How does the IPAM solution integrate with existing accounts and VPCs
To populate the DynamoDB table with all of the existing VPC CIDRs from the existing accounts in a given Region, adhere to the following steps:
- Log in to the AWS account in which you have your existing VPCs that you would like to integrate with our solution.
- Navigate to the CloudFormation console, and deploy the “automation-for-existing-accounts.yml” template.
- Input two parameters – the DynamoDB table name and the Network Hub Account ID. The table name can be found in the AWS Systems Manager Parameter Store in the management account (“org/sharedservice/networking/DynamoDBforVPCCIDR”). Additionally, you can get the table name by navigating to the DynamoDB console in the Network Hub account.
- Deploy the template by accepting the prompts.
- After the stack has been successfully deployed, you can navigate back to the Network Hub account to see the existing VPC CIDRs populated in the DynamoDB table.
- The same steps can be repeated in multiple accounts as required.
Note that if the DynamoDB table already has the CIDR and it conflicts with one of the VPC CIDR’s queries by the Lambda function in the above template, then it logs an information message to the CloudWatch Logs. Furthermore, it doesn’t populate the conflicting CIDRs to the table.

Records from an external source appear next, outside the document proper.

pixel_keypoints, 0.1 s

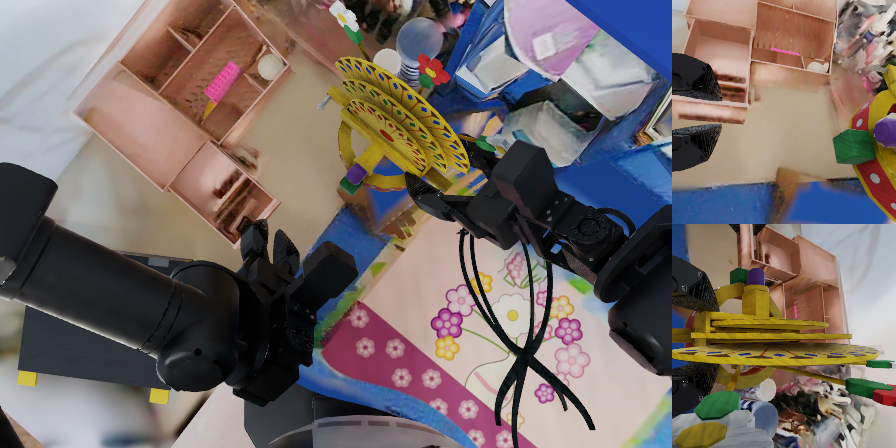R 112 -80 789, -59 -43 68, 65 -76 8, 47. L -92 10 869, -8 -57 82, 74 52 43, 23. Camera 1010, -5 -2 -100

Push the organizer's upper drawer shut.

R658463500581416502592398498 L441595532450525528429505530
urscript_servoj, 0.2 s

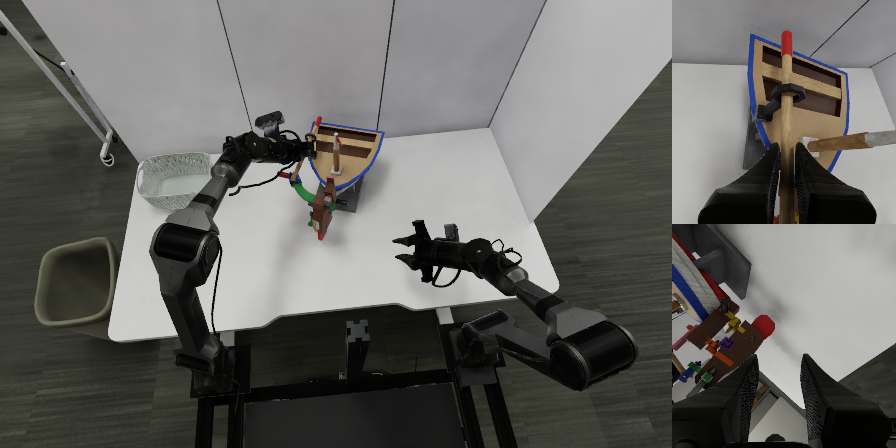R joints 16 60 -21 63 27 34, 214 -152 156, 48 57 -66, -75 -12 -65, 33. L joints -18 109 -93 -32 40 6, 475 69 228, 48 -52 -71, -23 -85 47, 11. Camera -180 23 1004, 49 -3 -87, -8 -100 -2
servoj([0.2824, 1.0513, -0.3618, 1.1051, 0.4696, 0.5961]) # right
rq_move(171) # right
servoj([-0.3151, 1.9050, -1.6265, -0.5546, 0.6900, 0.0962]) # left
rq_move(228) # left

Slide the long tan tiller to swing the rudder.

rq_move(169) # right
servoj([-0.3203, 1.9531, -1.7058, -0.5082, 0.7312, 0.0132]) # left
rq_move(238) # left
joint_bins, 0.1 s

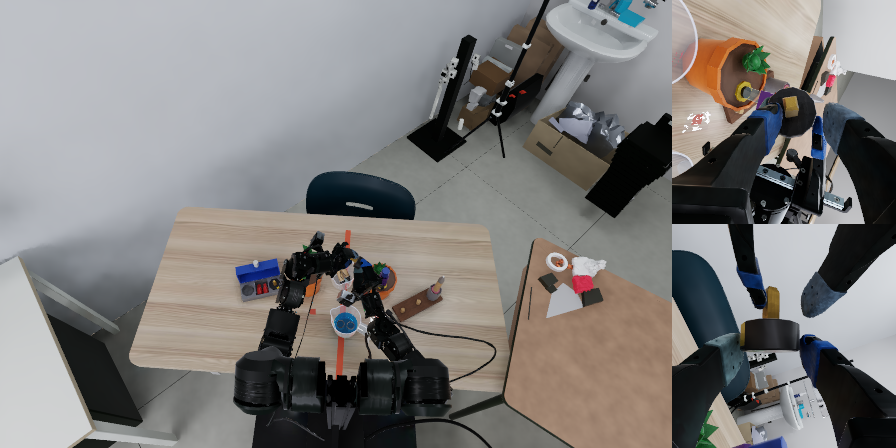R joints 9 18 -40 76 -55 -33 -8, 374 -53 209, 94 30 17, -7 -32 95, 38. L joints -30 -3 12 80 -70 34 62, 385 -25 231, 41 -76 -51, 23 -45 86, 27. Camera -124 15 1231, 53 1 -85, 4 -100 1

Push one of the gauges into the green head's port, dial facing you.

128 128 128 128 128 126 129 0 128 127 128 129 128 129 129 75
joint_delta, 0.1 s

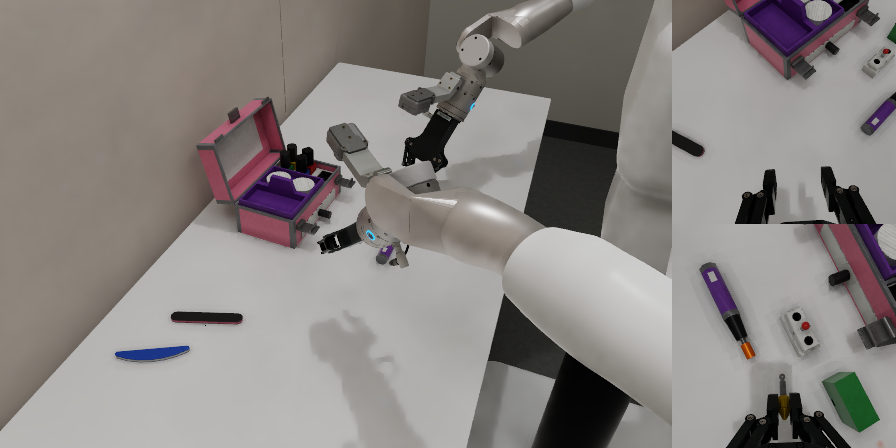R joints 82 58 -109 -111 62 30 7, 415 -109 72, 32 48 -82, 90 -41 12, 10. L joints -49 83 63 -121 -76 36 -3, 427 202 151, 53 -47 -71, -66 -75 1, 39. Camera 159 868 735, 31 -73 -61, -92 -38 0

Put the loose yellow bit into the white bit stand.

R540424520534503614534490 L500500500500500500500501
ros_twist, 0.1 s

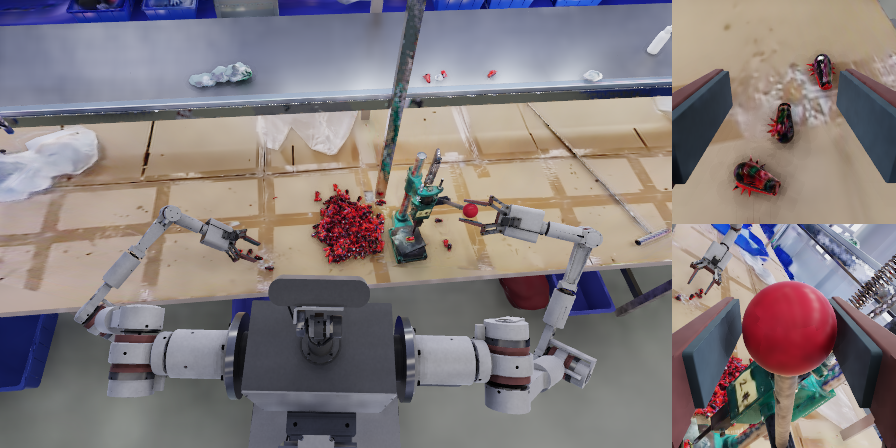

After successful testing and validation, all of the resources deployed through CloudFormation templates should be deleted to avoid any unwanted costs. Simply go to the CloudFormation console, identify the appropriate stacks, and delete them.
Note that if you use a multi-account setup, then you must navigate through account boundaries and follow the above steps as needed.
This solution for IP address management that leverages AWS Control Tower customizations demonstrates how easy it is to centrally manage and size your VPCs as per your application requirements. The solution is integrated end-to-end with CfCT. This provides a DevOps approach for the IPAM solution, which creates an up-to-date overview of the IP address space that is available to your organization. Moreover, provides the flexibility of having different CIDR sizes – small, medium, and large. We hope that you’ve found this post informative, and we look forward to hearing how you use our solution!